Thursday, July 16, 2009

Improving Your Payback: Keys to Assuring that Shopper Insights are Used and Activated

Bruce Vierck, VP and Andy Cremer VP, Retail Planning and Design, RTC


Preconceived Ideas Limit Success

As shopper marketers, you get a lot of ideas and solutions thrust upon you from brands to retail but you get handcuffed to figure out what the real solution can be to success. Working with a beverage company, RTC started out at the water aisle, which needs sectioning to properly appeal to the shopper. Shoppers in the water aisle are very educated and savvy consumers, so research had to be done to figure out a solution that should work for the shopper, for the retailer and for the brand. RTC did a “quick and dirty” research of interviews, feedback, etc. RTC gave participants tasks like finding specific brands and then recorded what shoppers did was surprising. Participants sometimes did not notice signage pointing to a product and had difficultly finding their specific product among the bevy of brands.

RTC identified key principles:

Shoppers look for “red or blue” (Coca-Cola or Pepsi)

Shoppers filter and brand logos on signage

Shoppers have difficulty locating new products

Shoppers often look down, rarely do shoppers look up

So what RTC did was created a “color” coded aisle, making Coke framed and working to frame other big name beverages by color. It’s important that we start by framing the problem.

In the dairy aisle, it has not changed its overall organization in the past 50 years. What RTC wanted to get to was, “what is the path to purchase?” “What drives a purchase?”

They asked participants in the study of the dairy aisle to make a journal about their purchases of dairy products and RTC did “shop alongs” with participants to see how they make purchases and what is the most important to them and to their family. What occurred is a transformation of the dairy aisle to make sure that shoppers get information quickly and are able to make purchases based on what’s important to them as shoppers.

There is no bridge from knowledge to vision.
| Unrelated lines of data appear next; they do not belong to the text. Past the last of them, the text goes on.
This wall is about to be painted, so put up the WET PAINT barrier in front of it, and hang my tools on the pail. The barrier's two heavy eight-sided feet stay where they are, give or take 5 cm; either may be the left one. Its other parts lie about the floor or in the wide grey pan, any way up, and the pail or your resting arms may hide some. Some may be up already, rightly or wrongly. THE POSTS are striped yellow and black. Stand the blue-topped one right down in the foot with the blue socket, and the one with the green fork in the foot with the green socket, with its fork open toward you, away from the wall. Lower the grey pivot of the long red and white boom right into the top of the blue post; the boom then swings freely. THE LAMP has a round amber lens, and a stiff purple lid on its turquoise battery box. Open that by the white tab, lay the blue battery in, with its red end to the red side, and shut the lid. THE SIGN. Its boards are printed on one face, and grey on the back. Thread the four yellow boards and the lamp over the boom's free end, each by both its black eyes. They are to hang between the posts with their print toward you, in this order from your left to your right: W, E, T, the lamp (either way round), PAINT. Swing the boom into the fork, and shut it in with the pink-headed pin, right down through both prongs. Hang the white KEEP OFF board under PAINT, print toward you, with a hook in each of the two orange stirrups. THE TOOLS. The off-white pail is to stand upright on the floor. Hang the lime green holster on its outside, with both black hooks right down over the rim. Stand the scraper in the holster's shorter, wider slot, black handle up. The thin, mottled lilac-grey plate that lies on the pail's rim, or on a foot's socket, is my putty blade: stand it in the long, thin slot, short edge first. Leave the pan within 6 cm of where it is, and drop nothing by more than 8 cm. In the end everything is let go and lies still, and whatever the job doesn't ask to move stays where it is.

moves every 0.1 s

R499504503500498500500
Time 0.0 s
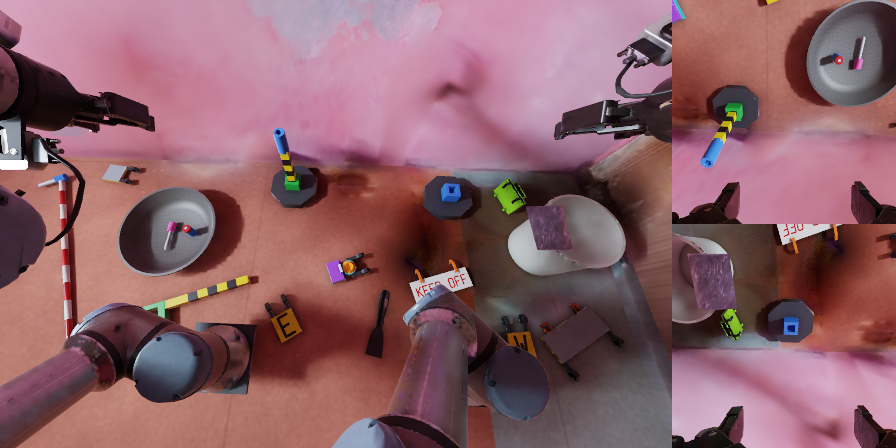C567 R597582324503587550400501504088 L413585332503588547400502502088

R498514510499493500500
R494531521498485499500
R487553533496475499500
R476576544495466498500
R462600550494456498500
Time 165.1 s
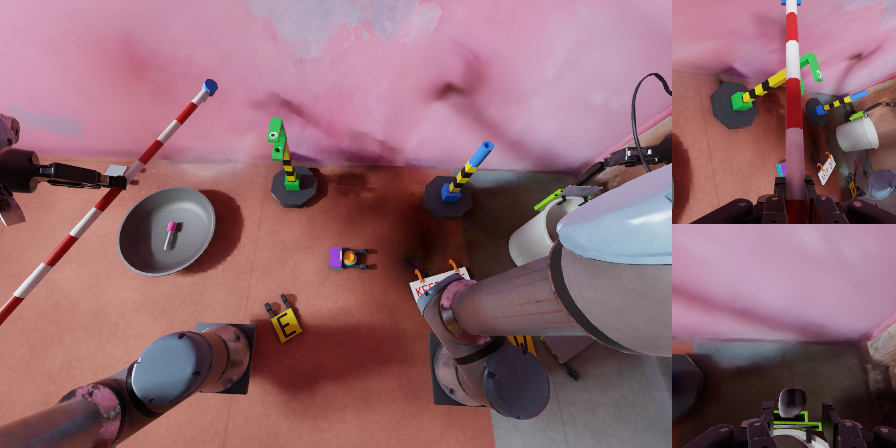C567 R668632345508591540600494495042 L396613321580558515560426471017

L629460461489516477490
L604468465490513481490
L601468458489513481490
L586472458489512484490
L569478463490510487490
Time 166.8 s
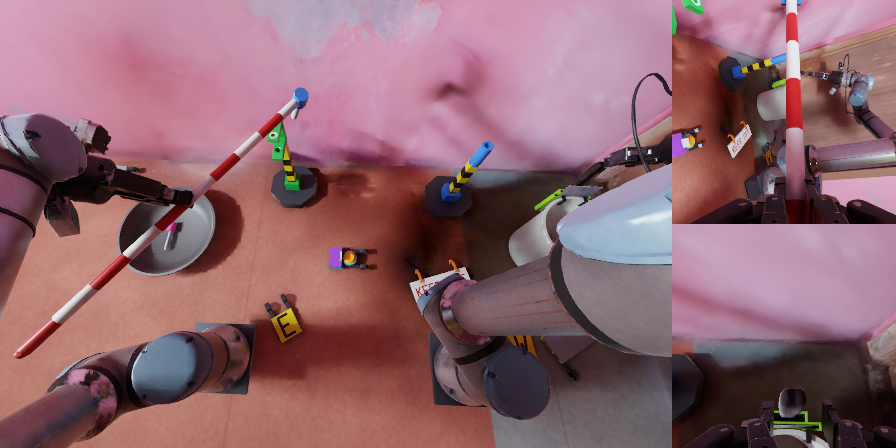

RTC did a study for a cell phone manufacturer within the Big-Box retailer space. Shoppers didn’t understand that they could walk out of the store with the phone after the purchase and shoppers were unclear on the process involved to purchase the cell phone. Because the Big-Box retailer had such low prices, many shoppers did not believe that the phone was “real” because the purchase was so low. It was an interesting learning experience for RTC. They were able to put out display cases for the products to show the shoppers that the items were real. Utilizing display cases, despite the price will instantly ensure a product’s credibility to the shopper.